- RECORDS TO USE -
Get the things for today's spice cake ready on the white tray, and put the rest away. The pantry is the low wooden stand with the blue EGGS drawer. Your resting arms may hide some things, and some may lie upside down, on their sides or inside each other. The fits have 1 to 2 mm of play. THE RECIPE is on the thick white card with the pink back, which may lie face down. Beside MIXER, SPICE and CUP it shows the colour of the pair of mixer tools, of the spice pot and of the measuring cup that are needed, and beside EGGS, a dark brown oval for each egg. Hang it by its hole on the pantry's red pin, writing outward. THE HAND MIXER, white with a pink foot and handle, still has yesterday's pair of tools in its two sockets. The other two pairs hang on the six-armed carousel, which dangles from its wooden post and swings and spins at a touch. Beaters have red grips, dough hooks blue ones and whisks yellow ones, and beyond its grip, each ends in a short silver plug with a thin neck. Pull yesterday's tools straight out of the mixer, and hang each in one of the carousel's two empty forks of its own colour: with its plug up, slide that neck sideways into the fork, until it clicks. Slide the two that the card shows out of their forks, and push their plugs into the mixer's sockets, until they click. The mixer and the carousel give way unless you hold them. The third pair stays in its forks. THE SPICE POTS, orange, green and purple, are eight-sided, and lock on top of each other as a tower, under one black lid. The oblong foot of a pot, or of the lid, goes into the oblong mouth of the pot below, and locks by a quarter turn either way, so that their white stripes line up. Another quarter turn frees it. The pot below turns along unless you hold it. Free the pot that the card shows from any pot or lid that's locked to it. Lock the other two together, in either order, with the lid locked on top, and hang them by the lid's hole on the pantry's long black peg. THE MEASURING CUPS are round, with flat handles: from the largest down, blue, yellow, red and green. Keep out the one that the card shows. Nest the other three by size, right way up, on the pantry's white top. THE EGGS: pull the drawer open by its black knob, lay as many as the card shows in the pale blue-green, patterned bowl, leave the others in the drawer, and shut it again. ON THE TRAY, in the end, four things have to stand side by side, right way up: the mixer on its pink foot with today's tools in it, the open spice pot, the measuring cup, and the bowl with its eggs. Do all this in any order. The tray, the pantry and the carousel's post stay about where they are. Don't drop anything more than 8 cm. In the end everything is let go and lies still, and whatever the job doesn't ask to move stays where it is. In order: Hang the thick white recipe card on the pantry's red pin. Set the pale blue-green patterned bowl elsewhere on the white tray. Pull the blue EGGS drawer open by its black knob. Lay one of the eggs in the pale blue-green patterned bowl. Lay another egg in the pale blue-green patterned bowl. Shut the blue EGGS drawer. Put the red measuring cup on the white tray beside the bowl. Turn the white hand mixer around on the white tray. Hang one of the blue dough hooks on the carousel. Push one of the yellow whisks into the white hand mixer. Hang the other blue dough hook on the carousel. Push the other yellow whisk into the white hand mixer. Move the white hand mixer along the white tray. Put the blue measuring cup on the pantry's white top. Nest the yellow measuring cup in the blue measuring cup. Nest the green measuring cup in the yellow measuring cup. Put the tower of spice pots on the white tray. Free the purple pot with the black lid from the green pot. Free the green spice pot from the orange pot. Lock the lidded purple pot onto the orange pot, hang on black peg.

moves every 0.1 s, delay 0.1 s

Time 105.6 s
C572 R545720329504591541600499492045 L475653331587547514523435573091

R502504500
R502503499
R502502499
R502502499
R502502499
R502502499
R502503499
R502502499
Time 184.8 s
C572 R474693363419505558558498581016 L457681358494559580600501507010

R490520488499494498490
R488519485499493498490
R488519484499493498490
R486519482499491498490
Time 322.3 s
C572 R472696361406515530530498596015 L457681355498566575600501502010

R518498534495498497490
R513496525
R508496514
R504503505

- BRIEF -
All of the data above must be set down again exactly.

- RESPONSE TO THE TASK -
Get the things for today's spice cake ready on the white tray, and put the rest away. The pantry is the low wooden stand with the blue EGGS drawer. Your resting arms may hide some things, and some may lie upside down, on their sides or inside each other. The fits have 1 to 2 mm of play. THE RECIPE is on the thick white card with the pink back, which may lie face down. Beside MIXER, SPICE and CUP it shows the colour of the pair of mixer tools, of the spice pot and of the measuring cup that are needed, and beside EGGS, a dark brown oval for each egg. Hang it by its hole on the pantry's red pin, writing outward. THE HAND MIXER, white with a pink foot and handle, still has yesterday's pair of tools in its two sockets. The other two pairs hang on the six-armed carousel, which dangles from its wooden post and swings and spins at a touch. Beaters have red grips, dough hooks blue ones and whisks yellow ones, and beyond its grip, each ends in a short silver plug with a thin neck. Pull yesterday's tools straight out of the mixer, and hang each in one of the carousel's two empty forks of its own colour: with its plug up, slide that neck sideways into the fork, until it clicks. Slide the two that the card shows out of their forks, and push their plugs into the mixer's sockets, until they click. The mixer and the carousel give way unless you hold them. The third pair stays in its forks. THE SPICE POTS, orange, green and purple, are eight-sided, and lock on top of each other as a tower, under one black lid. The oblong foot of a pot, or of the lid, goes into the oblong mouth of the pot below, and locks by a quarter turn either way, so that their white stripes line up. Another quarter turn frees it. The pot below turns along unless you hold it. Free the pot that the card shows from any pot or lid that's locked to it. Lock the other two together, in either order, with the lid locked on top, and hang them by the lid's hole on the pantry's long black peg. THE MEASURING CUPS are round, with flat handles: from the largest down, blue, yellow, red and green. Keep out the one that the card shows. Nest the other three by size, right way up, on the pantry's white top. THE EGGS: pull the drawer open by its black knob, lay as many as the card shows in the pale blue-green, patterned bowl, leave the others in the drawer, and shut it again. ON THE TRAY, in the end, four things have to stand side by side, right way up: the mixer on its pink foot with today's tools in it, the open spice pot, the measuring cup, and the bowl with its eggs. Do all this in any order. The tray, the pantry and the carousel's post stay about where they are. Don't drop anything more than 8 cm. In the end everything is let go and lies still, and whatever the job doesn't ask to move stays where it is. In order: Hang the thick white recipe card on the pantry's red pin. Set the pale blue-green patterned bowl elsewhere on the white tray. Pull the blue EGGS drawer open by its black knob. Lay one of the eggs in the pale blue-green patterned bowl. Lay another egg in the pale blue-green patterned bowl. Shut the blue EGGS drawer. Put the red measuring cup on the white tray beside the bowl. Turn the white hand mixer around on the white tray. Hang one of the blue dough hooks on the carousel. Push one of the yellow whisks into the white hand mixer. Hang the other blue dough hook on the carousel. Push the other yellow whisk into the white hand mixer. Move the white hand mixer along the white tray. Put the blue measuring cup on the pantry's white top. Nest the yellow measuring cup in the blue measuring cup. Nest the green measuring cup in the yellow measuring cup. Put the tower of spice pots on the white tray. Free the purple pot with the black lid from the green pot. Free the green spice pot from the orange pot. Lock the lidded purple pot onto the orange pot, hang on black peg.

moves every 0.1 s, delay 0.1 s

Time 105.6 s
C572 R545720329504591541600499492045 L475653331587547514523435573091

R502504500
R502503499
R502502499
R502502499
R502502499
R502502499
R502503499
R502502499
Time 184.8 s
C572 R474693363419505558558498581016 L457681358494559580600501507010

R490520488499494498490
R488519485499493498490
R488519484499493498490
R486519482499491498490
Time 322.3 s
C572 R472696361406515530530498596015 L457681355498566575600501502010

R518498534495498497490
R513496525
R508496514
R504503505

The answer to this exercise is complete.